TORONTO, ONTARIO--(Marketwired - Feb 12, 2014) - Kinross Gold Corporation (TSX:K)( KGC ) today announced its results for the fourth quarter and year-ended December 31, 2013.

(This news release contains forward-looking information about expected future events and financial and operating performance of the Company. We refer to the risks and assumptions set out in our Cautionary Statement on Forward-Looking Information located on page 11 of this release. All dollar amounts are expressed in U.S. dollars, unless otherwise noted. The comparative figures have been recast to exclude Fruta del Norte and Crixás.)

Highlights:

  • Production (1) : 646,234 gold equivalent ounces (Au eq. oz.), compared with 724,510 ounces in Q4 2012. Full-year production was within increased guidance, and exceeded original guidance, at 2,631,092 Au eq. oz., compared with 2,617,813 Au eq. oz. for full-year 2012.
  • Revenue: $877.1 million, compared with $1,186.9 million in Q4 2012. Full-year revenue was $3,779.5 million, compared with $4,307.3 million for full-year 2012.
  • Production cost of sales (2) : $765 per Au eq. oz., compared with $686 in Q4 2012. Full-year production cost of sales was at the lower end of guidance at $743 per Au eq. oz., compared with $705 per Au eq. oz. for full-year 2012.
  • All-in sustaining cost (2) : $1,169 per Au oz. sold, compared with $953 in Q4 2012. Full-year all-in sustaining cost was below guidance at $1,063 per Au oz., compared with $1,079 per Au oz. for full-year 2012.
  • Adjusted operating cash flow (2) : $222.8 million, or $0.19 per share, compared with $505.3 million, or $0.44 per share, in Q4 2012. Full-year adjusted operating cash flow was $1,149.6 million, or $1.01 per share, compared with $1,527.0 million, or $1.34 per share, for full-year 2012.
  • Adjusted net earnings (loss) (2), (3) : a loss of $25.1 million, or $0.02 per share, in Q4 2013 compared with adjusted earnings of $280.5 million, or $0.25 per share, in Q4 2012. Full-year adjusted net earnings were $321.2 million, or $0.28 per share, compared with net earnings of $886.2 million, or $0.78 per share, for full-year 2012.
  • Reported net loss (3) : $740.0 million, or $0.65 per share, compared with net loss of $2,984.9 million, or $2.62 per share, in Q4 2012. The Q4 reported net loss includes an after-tax non-cash impairment charge of $544.8 million, primarily comprised of property, plant and equipment at Maricunga.

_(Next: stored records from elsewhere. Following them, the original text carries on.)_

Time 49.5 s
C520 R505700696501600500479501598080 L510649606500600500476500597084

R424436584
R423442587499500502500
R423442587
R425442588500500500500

Full-year reported net loss was $3,012.6 million, or $2.64 per share, compared with a net loss of $2,546.2 million, or $2.24 per share for full-year 2012. Reported net loss for the full year also includes an after-tax non-cash impairment charge of $2,289.3 million, previously reported on July 31, 2013.
  • Average realized gold price: $1,268 per Au oz., compared with $1,707 per Au oz. in Q4 2012. The average realized gold price per ounce was $1,402 for full-year 2013, compared with $1,643 per ounce for full-year 2012.
  • Capital expenditures: $1.26 billion, $140 million below the Company's updated guidance, and approximately $340 million below the original capital expenditure guidance provided on February 13, 2013.
  • Mineral reserves and resources: Proven and probable mineral reserve estimates at year-end 2013 were 39.7 million ounces of gold, compared with 59.6 million ounces at year-end 2012, reflecting divesture of Fruta del Norte (FDN), depletion, and the Company's adoption of a fully-loaded costing methodology for estimating year-end mineral reserves. This methodology has resulted in a 14% increase in overall gold grade in the Company's estimated mineral reserves, including increased grades at eight of nine operating mines, and an expected increase in near-term cash flow. The new methodology does not currently sterilize known mineralization.
  • Outlook: Kinross expects to produce approximately 2.5-2.7 million Au eq. oz. in 2014 at a production cost of sales per Au eq. oz. of $730-780. All-in sustaining cost of sales per Au eq. oz. is expected to be $950-1,050 for the year. Total capital expenditures are forecast to be approximately $675 million, a reduction of approximately $585 million compared with 2013 expenditures.
  • Tasiast feasibility study: The study remains on schedule for expected completion in Q1 2014 and the Company expects to provide highlights of the results in April.
  • Exploration: The Company's 2013 exploration program delivered encouraging drill results from targets at Tasiast, La Coipa, Chirano, Kupol and Dvoinoye.

CEO Commentary

J. Paul Rollinson, CEO, made the following comments in relation to 2013 year-end and fourth-quarter results:

"Operational excellence, combined with a focus on financial discipline and a strong balance sheet, underpinned Kinross's solid performance in 2013. The fourth quarter of 2013 marked our sixth consecutive quarter of strong operational results. As a result, we produced a record 2.63 million gold equivalent ounces in 2013, exceeding our original production guidance, and within our updated guidance. We also reduced our all-in sustaining cost to $1,063 per ounce, which not only beat guidance, but was below our all-in sustaining cost for 2012.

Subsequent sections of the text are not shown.